We receive as much as we give at every turn with every effort, with every step. I live inspired by the people we’re trying to help. This is a tremendous opportunity of making a difference and living an inspired life.
I have a full time job at MIT, so for Harris this project has become a learning experience about philanthropy in the US, Russian-American relations, politics and attitudes, and also meeting many blind. For Harris working on the project has been an important activity. It could not work without him.
Good day. I don’t have any slides: I’m used to talking to blind people. I am American but I know more blind people in St. Petersburg than doctors in America….
Three and a half years ago we started by asking what is life like for a blind person in Russia?--not good. The state of social services, educational services, medical services and economic support--in some respects it was worse than it was for my father-in-law.
So this was the problem--how could a blind person in Russia today have the same chance to succeed and have a superior quality of life that Moisey Naumovich had 80 years ago or 40 years ago or when I met him 15 years ago? Because as you know the situation had gotten worse in terms of social infrastructure, the legal system, economics, government policy, medical care and public awareness.
And then we had to ask, what is the best way for someone in America to help some blind people in Russia? Given the political situation in both countries, the cultural differences, the logistics challenge of the distance, at least 8 time zones away, (and the problem that I don't speak Russian)--and the absence of a culture of philanthropy in Russia, the official attitude of Russia against international assistance, the falling value of the dollar, the difficulty in finding allies and supporters and couriers and people to talk to about this...

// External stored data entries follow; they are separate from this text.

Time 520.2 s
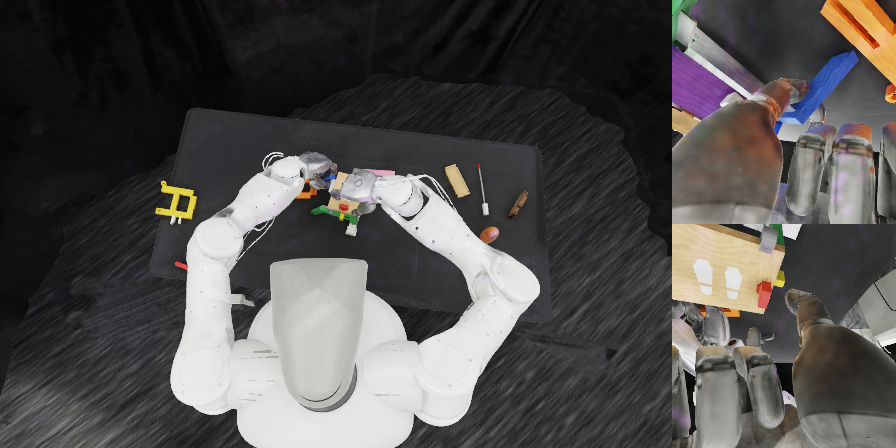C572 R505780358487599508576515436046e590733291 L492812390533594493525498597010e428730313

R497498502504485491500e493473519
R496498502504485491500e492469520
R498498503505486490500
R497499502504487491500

Now we are at a critical point--we have been able to help a few people a lot and a few hundred people a little and maybe that is enough. You know there are different ways to improve someone's condition. You know that small simple things can really make a difference—things like trust and caring.
We have helped some people use their capabilities and advance in their lives—to study, to play music, to use a computer, to dance, to teach...

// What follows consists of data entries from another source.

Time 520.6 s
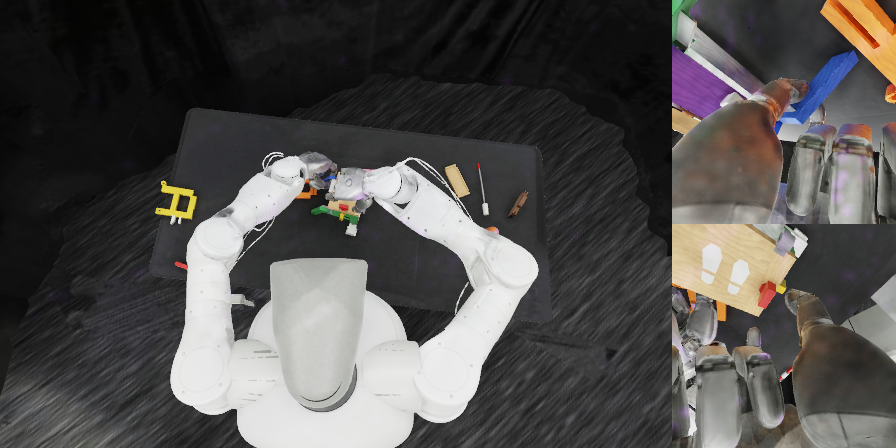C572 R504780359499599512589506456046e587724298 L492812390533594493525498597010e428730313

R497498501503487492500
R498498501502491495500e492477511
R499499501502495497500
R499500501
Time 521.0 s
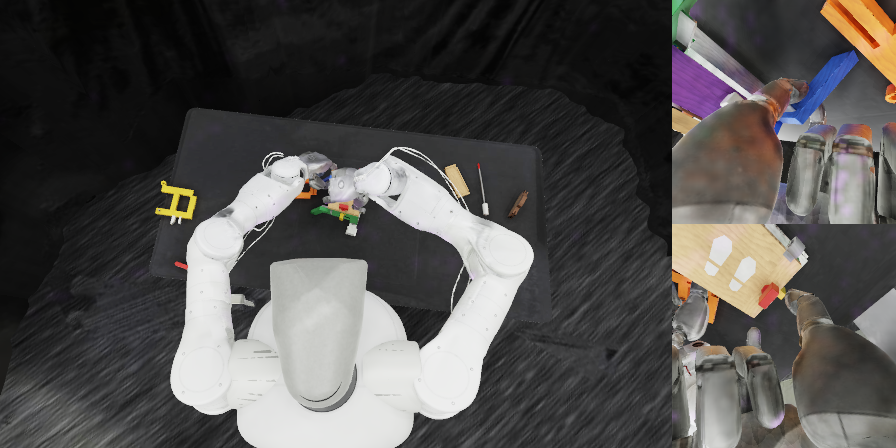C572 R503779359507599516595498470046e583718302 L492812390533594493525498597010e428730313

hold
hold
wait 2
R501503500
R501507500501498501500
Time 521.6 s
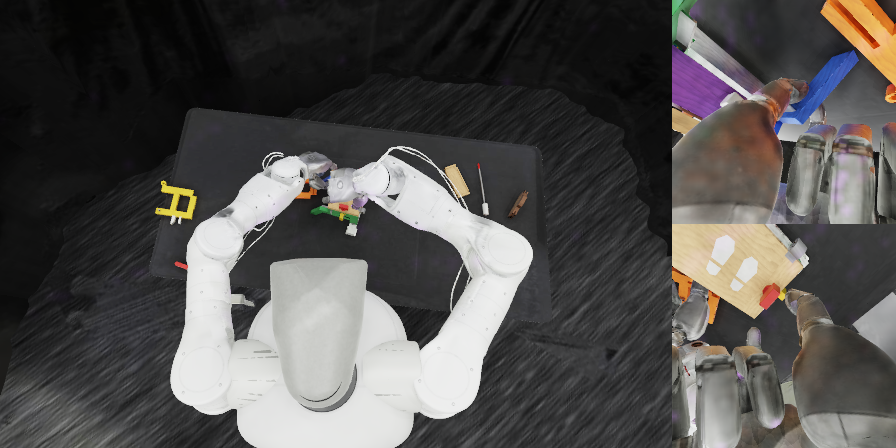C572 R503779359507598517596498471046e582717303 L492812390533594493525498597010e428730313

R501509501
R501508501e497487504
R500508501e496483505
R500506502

I was writing to one blind man in Russia about sending white canes and he said: No, they are not canes! They are magic wands! I said: I hope so--I have told people that they will help people to walk. He said: They change life style dramatically! Not just walk but increase self-confidence and self-respect!

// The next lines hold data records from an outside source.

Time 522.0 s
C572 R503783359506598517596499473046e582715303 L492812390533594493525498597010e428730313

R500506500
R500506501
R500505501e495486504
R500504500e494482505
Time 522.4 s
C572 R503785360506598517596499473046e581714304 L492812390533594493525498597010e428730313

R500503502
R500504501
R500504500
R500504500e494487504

So I had a fantasy of 11,000 visually impaired people moving down Nevsky Prospekt with their white canes so nobody in St. Petersburg could say they never saw a blind person.
Our wish is to have people living a fulfilling productive creative life...and by the way they are blind.
We are the only group in America dedicated to helping talented blind people in the former Soviet Union. This is a strange place to be in, in both countries. We are guided by the example of Svetlana's father and by our concern for the people we know and care about now.
We have no bureaucracy, no staff, no paperwork, no third-party payments. Our administrative overhead is our kitchen table. We are reliable—when we say we will do something we do it, after many international institutions and organizations made promises they didn’t keep; no wonder blind people were skeptical of us. Many of them still wonder why we do it when they don’t know anyone in Russia who will help them.
We ask ourselves how we can help people who are being ignored, neglected, treated badly, punished because they have a difficult physical condition. Who would understand what we are dealing with? That's why this is our first public appearance--we think you understand that we are walking a fine line. We know there is more we could do if we had some help.